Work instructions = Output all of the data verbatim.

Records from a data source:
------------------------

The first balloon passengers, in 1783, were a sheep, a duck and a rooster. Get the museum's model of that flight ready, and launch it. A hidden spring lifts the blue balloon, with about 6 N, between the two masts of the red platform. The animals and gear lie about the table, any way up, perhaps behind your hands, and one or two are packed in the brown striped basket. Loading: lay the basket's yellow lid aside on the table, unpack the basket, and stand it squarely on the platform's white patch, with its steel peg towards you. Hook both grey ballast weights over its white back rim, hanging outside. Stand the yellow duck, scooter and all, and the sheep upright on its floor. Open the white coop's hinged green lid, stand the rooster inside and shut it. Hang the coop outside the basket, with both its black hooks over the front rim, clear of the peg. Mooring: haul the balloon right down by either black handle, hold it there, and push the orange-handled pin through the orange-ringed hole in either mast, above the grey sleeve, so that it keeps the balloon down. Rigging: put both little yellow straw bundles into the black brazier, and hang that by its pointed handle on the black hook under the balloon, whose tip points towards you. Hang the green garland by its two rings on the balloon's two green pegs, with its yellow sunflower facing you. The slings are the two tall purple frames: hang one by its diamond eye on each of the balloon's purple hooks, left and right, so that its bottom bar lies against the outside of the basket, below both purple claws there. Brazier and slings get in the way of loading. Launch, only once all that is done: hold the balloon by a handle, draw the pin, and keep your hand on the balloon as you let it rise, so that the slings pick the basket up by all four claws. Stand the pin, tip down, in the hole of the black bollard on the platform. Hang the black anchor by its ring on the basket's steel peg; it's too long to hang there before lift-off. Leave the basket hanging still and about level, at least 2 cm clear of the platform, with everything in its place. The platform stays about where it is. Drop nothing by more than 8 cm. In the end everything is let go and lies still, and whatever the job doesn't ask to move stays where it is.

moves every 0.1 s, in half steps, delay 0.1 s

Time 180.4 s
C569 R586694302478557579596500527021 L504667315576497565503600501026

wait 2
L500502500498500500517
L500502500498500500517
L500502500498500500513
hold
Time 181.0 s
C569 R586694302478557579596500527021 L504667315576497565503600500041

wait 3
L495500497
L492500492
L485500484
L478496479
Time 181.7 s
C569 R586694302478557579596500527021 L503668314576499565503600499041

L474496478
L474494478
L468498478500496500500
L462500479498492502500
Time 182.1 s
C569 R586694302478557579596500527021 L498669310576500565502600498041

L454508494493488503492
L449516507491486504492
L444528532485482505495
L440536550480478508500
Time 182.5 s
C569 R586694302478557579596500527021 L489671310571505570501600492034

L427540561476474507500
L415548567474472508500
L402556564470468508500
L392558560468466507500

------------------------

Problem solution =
The first balloon passengers, in 1783, were a sheep, a duck and a rooster. Get the museum's model of that flight ready, and launch it. A hidden spring lifts the blue balloon, with about 6 N, between the two masts of the red platform. The animals and gear lie about the table, any way up, perhaps behind your hands, and one or two are packed in the brown striped basket. Loading: lay the basket's yellow lid aside on the table, unpack the basket, and stand it squarely on the platform's white patch, with its steel peg towards you. Hook both grey ballast weights over its white back rim, hanging outside. Stand the yellow duck, scooter and all, and the sheep upright on its floor. Open the white coop's hinged green lid, stand the rooster inside and shut it. Hang the coop outside the basket, with both its black hooks over the front rim, clear of the peg. Mooring: haul the balloon right down by either black handle, hold it there, and push the orange-handled pin through the orange-ringed hole in either mast, above the grey sleeve, so that it keeps the balloon down. Rigging: put both little yellow straw bundles into the black brazier, and hang that by its pointed handle on the black hook under the balloon, whose tip points towards you. Hang the green garland by its two rings on the balloon's two green pegs, with its yellow sunflower facing you. The slings are the two tall purple frames: hang one by its diamond eye on each of the balloon's purple hooks, left and right, so that its bottom bar lies against the outside of the basket, below both purple claws there. Brazier and slings get in the way of loading. Launch, only once all that is done: hold the balloon by a handle, draw the pin, and keep your hand on the balloon as you let it rise, so that the slings pick the basket up by all four claws. Stand the pin, tip down, in the hole of the black bollard on the platform. Hang the black anchor by its ring on the basket's steel peg; it's too long to hang there before lift-off. Leave the basket hanging still and about level, at least 2 cm clear of the platform, with everything in its place. The platform stays about where it is. Drop nothing by more than 8 cm. In the end everything is let go and lies still, and whatever the job doesn't ask to move stays where it is.

moves every 0.1 s, in half steps, delay 0.1 s

Time 180.4 s
C569 R586694302478557579596500527021 L504667315576497565503600501026

wait 2
L500502500498500500517
L500502500498500500517
L500502500498500500513
hold
Time 181.0 s
C569 R586694302478557579596500527021 L504667315576497565503600500041

wait 3
L495500497
L492500492
L485500484
L478496479
Time 181.7 s
C569 R586694302478557579596500527021 L503668314576499565503600499041

L474496478
L474494478
L468498478500496500500
L462500479498492502500
Time 182.1 s
C569 R586694302478557579596500527021 L498669310576500565502600498041

L454508494493488503492
L449516507491486504492
L444528532485482505495
L440536550480478508500
Time 182.5 s
C569 R586694302478557579596500527021 L489671310571505570501600492034

L427540561476474507500
L415548567474472508500
L402556564470468508500
L392558560468466507500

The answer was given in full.